· 3 min read

Exploring an LLM Judge and human-in-the-loop patterns

Not every quality problem in LLM output needs an LLM to catch it.

Some issues in AI LLM text are deterministic. If you’ve told your model not to use em dashes — and it does — well you can spot this with a string search. If your sentences run on forever and ever, never seeming to end and lacking a clear direction or purpose until some resounding prose helps the AI turn a specific corner on a long linguistic journey, a readability score can catch that. If your model uses all the trope words in the book, you can spot these in a word list.

Catching these things with code is fast, cheap and perfectly reliable.

Other issues require judgment. Does the CV accurately reflect what’s in the source library, or did the model confabulate a responsibility that isn’t there? Did it address the narrative gap the prompt asked it to address? These questions need a reader — and sometimes that reader can be another LLM call.

For ATAT, my CV generation tool, the evaluation pipeline looks like this:

deterministic checks → LLM judge → human review → rebuild

The code checks run first and cheaply. This currently includes: Hot words, sentence length and structural rules. The LLM judge runs only on output that passes the structural gate, and it’s checking for the things code can’t catch: factual grounding and narrative alignment. Human review is the final gate and crucially, it’s also data collection. Every correction a human makes is a signal about where the prompt or the source material fell short.
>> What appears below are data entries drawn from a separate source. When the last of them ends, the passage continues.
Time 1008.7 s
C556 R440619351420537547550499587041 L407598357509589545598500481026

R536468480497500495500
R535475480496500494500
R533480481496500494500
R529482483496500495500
This tiered approach isn’t some wild idea I cooked up. It turns out it’s pretty common-sense. Also, it’s essentially what DSPy does with its assertion and optimisation approaches. But building it yourself, even a in a POC way, forces you to think clearly about what kind of failure you’re trying to catch in your workflow, which is a useful exercise to think about the entire information flow and pipeline.

My next thought and area to experiment is The feedback loop from human review. Right now, I am capturing review guidance and recording that. But perhaps there’s interesting (and automated) ways I can get that feedback either catalogued, or safely absorbed into a parent prompt. Each correction points at one of three things: a gap in the source library, a weakness in the prompt, or a model behaviour that needs a new rule. Over time with the right feedback mechanics in place, the human-in-loop step should get shorter.